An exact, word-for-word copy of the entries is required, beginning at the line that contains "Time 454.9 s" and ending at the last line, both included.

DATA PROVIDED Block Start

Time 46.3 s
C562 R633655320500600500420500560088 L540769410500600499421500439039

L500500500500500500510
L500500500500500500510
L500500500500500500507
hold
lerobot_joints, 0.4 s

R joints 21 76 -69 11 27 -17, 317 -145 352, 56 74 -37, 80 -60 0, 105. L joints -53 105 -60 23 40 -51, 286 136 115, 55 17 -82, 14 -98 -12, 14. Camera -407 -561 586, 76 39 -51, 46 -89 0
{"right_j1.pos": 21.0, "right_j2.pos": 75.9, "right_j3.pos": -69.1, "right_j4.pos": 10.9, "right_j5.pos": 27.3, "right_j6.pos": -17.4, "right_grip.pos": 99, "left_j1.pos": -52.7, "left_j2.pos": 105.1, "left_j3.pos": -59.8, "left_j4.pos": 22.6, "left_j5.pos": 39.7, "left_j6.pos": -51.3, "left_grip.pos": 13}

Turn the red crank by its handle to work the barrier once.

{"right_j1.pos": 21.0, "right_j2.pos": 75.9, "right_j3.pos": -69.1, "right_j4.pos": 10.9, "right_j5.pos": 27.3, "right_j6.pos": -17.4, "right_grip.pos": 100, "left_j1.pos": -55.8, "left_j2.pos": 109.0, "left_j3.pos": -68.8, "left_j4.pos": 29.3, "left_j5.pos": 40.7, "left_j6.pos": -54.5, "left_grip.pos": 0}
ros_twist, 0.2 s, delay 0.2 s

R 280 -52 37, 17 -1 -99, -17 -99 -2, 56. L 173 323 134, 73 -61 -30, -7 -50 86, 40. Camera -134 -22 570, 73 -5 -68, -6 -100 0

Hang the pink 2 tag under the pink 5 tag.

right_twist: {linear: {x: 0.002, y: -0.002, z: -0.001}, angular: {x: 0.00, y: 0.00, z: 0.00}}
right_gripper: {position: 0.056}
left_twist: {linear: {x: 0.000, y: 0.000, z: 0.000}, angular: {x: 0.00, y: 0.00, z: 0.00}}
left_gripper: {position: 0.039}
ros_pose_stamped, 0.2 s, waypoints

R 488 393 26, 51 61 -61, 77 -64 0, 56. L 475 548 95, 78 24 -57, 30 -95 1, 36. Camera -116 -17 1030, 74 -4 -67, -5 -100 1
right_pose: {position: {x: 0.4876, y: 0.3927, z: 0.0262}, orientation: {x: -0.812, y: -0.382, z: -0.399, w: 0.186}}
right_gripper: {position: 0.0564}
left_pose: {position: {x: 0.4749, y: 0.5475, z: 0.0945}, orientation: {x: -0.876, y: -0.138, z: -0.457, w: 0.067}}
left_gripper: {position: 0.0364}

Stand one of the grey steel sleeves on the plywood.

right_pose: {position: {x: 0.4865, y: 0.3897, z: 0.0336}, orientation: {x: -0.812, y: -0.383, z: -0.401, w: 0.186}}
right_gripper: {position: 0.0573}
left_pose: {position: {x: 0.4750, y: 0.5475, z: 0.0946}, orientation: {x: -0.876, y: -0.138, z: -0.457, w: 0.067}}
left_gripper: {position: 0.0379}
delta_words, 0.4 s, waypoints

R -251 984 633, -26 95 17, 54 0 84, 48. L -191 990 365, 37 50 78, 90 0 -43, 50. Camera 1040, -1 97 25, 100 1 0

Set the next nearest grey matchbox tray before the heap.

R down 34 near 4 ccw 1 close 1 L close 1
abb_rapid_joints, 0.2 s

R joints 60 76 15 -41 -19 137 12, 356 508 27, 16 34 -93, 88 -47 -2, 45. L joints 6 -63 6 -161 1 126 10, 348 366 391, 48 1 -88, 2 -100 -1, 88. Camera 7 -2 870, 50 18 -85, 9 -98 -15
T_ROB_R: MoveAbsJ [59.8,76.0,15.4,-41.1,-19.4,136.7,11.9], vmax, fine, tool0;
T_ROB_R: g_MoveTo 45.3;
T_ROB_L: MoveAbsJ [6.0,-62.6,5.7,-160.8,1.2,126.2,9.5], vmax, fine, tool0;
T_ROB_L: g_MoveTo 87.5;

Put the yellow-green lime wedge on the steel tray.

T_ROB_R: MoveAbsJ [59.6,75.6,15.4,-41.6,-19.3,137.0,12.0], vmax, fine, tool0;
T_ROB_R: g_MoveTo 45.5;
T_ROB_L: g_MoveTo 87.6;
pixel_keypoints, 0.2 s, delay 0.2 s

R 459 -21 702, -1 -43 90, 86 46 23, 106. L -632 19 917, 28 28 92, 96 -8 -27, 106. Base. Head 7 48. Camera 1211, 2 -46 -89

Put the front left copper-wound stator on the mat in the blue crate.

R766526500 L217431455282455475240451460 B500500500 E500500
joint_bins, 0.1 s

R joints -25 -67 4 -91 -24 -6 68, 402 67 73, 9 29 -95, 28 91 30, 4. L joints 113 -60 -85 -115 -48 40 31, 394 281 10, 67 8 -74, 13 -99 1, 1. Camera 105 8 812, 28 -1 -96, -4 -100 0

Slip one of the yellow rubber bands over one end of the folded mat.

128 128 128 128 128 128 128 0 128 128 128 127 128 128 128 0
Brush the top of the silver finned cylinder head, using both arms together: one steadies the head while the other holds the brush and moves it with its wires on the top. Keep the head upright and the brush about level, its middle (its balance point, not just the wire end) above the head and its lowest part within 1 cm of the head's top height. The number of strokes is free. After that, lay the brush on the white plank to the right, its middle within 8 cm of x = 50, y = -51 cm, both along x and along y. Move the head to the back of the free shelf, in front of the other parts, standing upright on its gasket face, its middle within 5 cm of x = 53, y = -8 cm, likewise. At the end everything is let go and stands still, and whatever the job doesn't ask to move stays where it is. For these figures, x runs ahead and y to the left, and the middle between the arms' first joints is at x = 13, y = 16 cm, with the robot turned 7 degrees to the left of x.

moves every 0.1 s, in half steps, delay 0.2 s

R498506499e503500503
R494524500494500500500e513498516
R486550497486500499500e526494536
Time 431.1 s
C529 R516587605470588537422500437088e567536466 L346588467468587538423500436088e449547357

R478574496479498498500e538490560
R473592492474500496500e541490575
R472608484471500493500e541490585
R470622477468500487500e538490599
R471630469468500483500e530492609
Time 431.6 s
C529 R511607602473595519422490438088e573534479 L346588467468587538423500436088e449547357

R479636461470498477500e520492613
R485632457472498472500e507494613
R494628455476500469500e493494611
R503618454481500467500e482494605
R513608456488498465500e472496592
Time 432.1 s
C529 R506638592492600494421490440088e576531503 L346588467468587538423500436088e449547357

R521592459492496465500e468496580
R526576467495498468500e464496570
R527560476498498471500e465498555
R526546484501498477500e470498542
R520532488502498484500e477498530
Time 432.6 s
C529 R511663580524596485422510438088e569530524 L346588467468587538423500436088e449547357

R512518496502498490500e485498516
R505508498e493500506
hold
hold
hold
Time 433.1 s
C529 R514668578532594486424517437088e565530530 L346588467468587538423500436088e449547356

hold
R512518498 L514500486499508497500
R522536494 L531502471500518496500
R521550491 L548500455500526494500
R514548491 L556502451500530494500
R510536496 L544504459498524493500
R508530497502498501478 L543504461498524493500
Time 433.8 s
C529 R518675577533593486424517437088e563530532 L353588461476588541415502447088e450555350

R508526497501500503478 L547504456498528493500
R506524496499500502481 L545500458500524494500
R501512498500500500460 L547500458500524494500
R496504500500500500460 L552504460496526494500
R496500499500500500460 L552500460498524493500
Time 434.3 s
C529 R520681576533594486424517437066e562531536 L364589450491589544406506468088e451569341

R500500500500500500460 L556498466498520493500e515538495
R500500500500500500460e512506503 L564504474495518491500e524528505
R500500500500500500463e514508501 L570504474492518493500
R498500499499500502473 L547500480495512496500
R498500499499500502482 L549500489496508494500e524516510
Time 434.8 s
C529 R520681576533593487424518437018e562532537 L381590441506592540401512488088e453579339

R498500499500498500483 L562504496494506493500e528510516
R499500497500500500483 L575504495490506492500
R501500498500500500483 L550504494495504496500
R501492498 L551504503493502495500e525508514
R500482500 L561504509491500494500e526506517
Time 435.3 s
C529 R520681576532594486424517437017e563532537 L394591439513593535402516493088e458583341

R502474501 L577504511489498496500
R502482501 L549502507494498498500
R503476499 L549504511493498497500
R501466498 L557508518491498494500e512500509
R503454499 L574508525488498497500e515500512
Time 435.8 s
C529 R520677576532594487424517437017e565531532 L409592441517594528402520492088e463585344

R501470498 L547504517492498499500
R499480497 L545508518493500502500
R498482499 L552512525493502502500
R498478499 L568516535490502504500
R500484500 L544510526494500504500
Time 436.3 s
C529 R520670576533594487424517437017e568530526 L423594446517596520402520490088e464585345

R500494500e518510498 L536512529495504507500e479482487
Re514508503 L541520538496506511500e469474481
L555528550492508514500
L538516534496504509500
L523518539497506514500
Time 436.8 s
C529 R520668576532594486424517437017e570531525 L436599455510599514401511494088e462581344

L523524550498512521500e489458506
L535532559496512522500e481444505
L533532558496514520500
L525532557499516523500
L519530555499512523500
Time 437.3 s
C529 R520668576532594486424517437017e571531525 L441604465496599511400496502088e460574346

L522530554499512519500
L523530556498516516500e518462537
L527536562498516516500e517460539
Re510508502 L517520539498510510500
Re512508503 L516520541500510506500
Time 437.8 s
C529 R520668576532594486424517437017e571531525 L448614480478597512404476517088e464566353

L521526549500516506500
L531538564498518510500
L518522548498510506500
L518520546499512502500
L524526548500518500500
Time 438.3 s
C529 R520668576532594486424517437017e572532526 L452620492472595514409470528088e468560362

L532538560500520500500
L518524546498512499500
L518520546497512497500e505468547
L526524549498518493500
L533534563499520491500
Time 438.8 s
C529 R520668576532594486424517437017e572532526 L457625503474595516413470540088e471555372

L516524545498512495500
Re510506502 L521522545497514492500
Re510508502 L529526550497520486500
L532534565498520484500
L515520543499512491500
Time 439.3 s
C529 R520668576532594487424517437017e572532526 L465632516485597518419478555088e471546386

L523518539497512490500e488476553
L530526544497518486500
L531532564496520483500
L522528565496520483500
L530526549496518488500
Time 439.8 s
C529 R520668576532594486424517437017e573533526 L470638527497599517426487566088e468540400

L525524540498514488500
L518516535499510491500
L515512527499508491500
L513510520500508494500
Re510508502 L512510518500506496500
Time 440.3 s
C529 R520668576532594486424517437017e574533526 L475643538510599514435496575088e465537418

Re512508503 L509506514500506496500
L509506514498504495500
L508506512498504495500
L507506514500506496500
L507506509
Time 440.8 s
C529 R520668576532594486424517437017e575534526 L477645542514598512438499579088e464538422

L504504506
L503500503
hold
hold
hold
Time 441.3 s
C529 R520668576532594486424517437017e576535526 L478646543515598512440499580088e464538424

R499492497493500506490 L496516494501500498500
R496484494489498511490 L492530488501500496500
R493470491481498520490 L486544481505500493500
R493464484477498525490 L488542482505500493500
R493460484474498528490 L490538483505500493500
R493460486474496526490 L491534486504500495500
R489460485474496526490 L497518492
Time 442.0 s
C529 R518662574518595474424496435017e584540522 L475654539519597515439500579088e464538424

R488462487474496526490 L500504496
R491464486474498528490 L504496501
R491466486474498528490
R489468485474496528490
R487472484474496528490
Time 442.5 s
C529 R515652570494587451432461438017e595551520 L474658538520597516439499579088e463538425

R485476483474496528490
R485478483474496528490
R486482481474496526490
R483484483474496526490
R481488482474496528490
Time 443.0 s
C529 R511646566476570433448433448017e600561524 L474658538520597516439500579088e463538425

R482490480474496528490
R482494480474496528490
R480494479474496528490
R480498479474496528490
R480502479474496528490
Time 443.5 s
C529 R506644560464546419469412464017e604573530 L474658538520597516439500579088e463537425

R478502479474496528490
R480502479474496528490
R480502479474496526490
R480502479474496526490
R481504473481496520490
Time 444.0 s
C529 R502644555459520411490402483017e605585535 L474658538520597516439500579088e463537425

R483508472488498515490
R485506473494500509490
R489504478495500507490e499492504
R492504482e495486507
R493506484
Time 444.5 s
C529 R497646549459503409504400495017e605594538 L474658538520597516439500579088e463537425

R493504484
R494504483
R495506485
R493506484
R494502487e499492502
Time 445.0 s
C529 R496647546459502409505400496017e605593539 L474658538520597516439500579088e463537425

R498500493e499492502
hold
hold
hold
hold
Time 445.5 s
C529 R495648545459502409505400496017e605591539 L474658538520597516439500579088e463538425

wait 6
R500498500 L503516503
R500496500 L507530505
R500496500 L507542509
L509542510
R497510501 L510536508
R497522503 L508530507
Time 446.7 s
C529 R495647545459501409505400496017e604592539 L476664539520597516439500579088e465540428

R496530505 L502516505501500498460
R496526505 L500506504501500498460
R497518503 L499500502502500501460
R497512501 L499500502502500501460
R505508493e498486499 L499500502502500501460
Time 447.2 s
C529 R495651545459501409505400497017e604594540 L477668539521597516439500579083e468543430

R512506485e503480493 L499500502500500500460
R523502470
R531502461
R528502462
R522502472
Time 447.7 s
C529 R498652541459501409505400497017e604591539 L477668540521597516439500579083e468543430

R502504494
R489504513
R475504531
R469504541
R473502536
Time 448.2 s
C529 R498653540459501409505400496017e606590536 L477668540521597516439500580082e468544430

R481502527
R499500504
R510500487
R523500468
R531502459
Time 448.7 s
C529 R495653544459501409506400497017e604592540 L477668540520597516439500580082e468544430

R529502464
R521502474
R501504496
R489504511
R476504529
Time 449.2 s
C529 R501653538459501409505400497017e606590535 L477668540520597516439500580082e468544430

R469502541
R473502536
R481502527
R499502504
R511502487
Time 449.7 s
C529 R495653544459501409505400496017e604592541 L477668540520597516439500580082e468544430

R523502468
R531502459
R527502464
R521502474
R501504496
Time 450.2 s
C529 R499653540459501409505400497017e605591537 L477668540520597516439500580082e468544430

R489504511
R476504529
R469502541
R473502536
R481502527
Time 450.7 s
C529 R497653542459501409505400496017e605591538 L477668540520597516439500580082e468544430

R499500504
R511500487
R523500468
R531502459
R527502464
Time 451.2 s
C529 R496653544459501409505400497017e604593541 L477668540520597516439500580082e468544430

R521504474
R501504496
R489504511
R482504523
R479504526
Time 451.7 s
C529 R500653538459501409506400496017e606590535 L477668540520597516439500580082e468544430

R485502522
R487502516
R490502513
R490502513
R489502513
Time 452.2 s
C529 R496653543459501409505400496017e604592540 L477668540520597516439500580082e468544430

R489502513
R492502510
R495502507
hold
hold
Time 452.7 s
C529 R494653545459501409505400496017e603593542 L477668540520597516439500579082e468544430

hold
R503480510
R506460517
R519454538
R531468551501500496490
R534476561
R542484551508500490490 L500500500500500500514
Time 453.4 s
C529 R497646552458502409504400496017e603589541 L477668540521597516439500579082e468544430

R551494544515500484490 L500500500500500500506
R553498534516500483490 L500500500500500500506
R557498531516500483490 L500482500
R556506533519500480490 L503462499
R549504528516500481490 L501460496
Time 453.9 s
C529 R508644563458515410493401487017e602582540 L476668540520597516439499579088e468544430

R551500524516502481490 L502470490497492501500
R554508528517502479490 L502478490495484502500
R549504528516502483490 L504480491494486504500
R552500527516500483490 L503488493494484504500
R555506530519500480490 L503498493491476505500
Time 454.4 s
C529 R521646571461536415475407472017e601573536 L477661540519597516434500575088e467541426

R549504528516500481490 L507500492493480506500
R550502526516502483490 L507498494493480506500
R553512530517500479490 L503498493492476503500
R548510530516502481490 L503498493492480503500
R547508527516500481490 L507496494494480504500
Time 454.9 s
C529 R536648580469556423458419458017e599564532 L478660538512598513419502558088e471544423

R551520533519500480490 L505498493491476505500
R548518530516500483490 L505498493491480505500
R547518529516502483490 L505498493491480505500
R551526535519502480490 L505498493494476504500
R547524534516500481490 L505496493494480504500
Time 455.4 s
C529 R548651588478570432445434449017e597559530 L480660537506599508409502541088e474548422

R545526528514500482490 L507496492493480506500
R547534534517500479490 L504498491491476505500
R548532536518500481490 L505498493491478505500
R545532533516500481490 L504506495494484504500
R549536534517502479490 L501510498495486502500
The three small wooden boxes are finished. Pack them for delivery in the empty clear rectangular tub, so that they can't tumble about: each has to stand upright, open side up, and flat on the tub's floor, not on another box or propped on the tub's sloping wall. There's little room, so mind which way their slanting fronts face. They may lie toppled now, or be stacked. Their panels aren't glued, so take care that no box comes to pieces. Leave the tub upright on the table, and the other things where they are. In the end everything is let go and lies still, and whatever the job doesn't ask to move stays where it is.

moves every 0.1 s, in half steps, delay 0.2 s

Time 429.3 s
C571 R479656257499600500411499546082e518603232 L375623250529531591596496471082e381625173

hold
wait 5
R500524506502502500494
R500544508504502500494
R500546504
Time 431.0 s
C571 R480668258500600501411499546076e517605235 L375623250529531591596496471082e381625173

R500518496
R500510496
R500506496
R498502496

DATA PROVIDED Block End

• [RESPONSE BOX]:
Time 454.9 s
C529 R536648580469556423458419458017e599564532 L478660538512598513419502558088e471544423

R551520533519500480490 L505498493491476505500
R548518530516500483490 L505498493491480505500
R547518529516502483490 L505498493491480505500
R551526535519502480490 L505498493494476504500
R547524534516500481490 L505496493494480504500
Time 455.4 s
C529 R548651588478570432445434449017e597559530 L480660537506599508409502541088e474548422

R545526528514500482490 L507496492493480506500
R547534534517500479490 L504498491491476505500
R548532536518500481490 L505498493491478505500
R545532533516500481490 L504506495494484504500
R549536534517502479490 L501510498495486502500
The three small wooden boxes are finished. Pack them for delivery in the empty clear rectangular tub, so that they can't tumble about: each has to stand upright, open side up, and flat on the tub's floor, not on another box or propped on the tub's sloping wall. There's little room, so mind which way their slanting fronts face. They may lie toppled now, or be stacked. Their panels aren't glued, so take care that no box comes to pieces. Leave the tub upright on the table, and the other things where they are. In the end everything is let go and lies still, and whatever the job doesn't ask to move stays where it is.

moves every 0.1 s, in half steps, delay 0.2 s

Time 429.3 s
C571 R479656257499600500411499546082e518603232 L375623250529531591596496471082e381625173

hold
wait 5
R500524506502502500494
R500544508504502500494
R500546504
Time 431.0 s
C571 R480668258500600501411499546076e517605235 L375623250529531591596496471082e381625173

R500518496
R500510496
R500506496
R498502496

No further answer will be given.